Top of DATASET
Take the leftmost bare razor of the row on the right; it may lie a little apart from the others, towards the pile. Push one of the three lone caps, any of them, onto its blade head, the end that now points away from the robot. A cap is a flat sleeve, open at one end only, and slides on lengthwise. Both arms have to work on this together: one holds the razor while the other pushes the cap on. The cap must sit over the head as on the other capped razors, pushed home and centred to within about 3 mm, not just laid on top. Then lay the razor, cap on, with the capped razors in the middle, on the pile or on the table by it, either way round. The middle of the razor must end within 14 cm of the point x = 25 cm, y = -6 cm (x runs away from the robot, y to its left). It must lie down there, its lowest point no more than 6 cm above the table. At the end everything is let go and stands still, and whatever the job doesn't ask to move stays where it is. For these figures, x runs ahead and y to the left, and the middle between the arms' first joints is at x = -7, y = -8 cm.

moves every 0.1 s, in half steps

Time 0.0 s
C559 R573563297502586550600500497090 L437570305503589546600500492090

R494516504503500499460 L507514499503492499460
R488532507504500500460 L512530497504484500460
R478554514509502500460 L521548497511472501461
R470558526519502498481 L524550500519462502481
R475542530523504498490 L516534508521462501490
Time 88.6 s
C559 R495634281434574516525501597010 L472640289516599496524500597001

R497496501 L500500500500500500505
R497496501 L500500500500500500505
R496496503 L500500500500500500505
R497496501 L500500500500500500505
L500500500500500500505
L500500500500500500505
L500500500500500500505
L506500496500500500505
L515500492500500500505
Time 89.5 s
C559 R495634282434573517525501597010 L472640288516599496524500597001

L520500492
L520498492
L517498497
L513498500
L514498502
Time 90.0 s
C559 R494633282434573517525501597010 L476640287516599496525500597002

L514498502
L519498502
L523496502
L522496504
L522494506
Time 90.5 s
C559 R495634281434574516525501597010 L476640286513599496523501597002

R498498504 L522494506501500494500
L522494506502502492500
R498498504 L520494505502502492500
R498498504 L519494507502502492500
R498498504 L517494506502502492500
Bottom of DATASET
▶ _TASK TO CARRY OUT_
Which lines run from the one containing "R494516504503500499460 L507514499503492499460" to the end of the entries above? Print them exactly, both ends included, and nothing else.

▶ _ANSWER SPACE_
R494516504503500499460 L507514499503492499460
R488532507504500500460 L512530497504484500460
R478554514509502500460 L521548497511472501461
R470558526519502498481 L524550500519462502481
R475542530523504498490 L516534508521462501490
Time 88.6 s
C559 R495634281434574516525501597010 L472640289516599496524500597001

R497496501 L500500500500500500505
R497496501 L500500500500500500505
R496496503 L500500500500500500505
R497496501 L500500500500500500505
L500500500500500500505
L500500500500500500505
L500500500500500500505
L506500496500500500505
L515500492500500500505
Time 89.5 s
C559 R495634282434573517525501597010 L472640288516599496524500597001

L520500492
L520498492
L517498497
L513498500
L514498502
Time 90.0 s
C559 R494633282434573517525501597010 L476640287516599496525500597002

L514498502
L519498502
L523496502
L522496504
L522494506
Time 90.5 s
C559 R495634281434574516525501597010 L476640286513599496523501597002

R498498504 L522494506501500494500
L522494506502502492500
R498498504 L520494505502502492500
R498498504 L519494507502502492500
R498498504 L517494506502502492500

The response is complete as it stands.